Gastrointestinal agents also include antispasmodics that alleviate abdominal cramps and spasms associated with conditions like IBS. These drugs work by relaxing the smooth muscles of the digestive tract. Additionally, there are drugs categorized as laxatives that aid in relieving constipation by promoting bowel movements.
Moreover, certain gastrointestinal agents act as antiemetics, effectively reducing nausea and vomiting. These drugs are particularly useful for patients undergoing chemotherapy or experiencing motion sickness.

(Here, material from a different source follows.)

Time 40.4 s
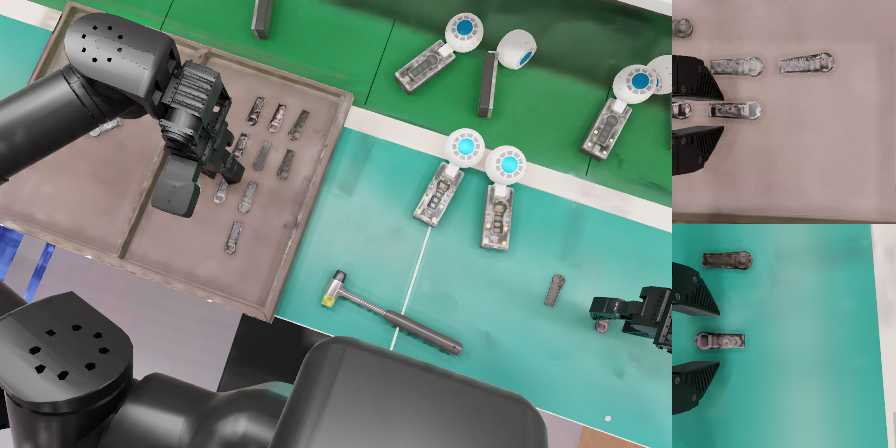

Pharmaceutical companies develop and manufacture a wide range of gastrointestinal agents in various forms, including tablets, capsules, suspensions, and injections. These agents are typically formulated using active pharmaceutical ingredients (APIs) and other excipients to ensure their efficacy and safety.
In conclusion, gastrointestinal agents form a vital category of pharmaceutical APIs, providing relief from digestive disorders and improving overall gastrointestinal health. The availability of diverse agents catering to different conditions ensures that patients can receive targeted treatment for their specific gastrointestinal needs.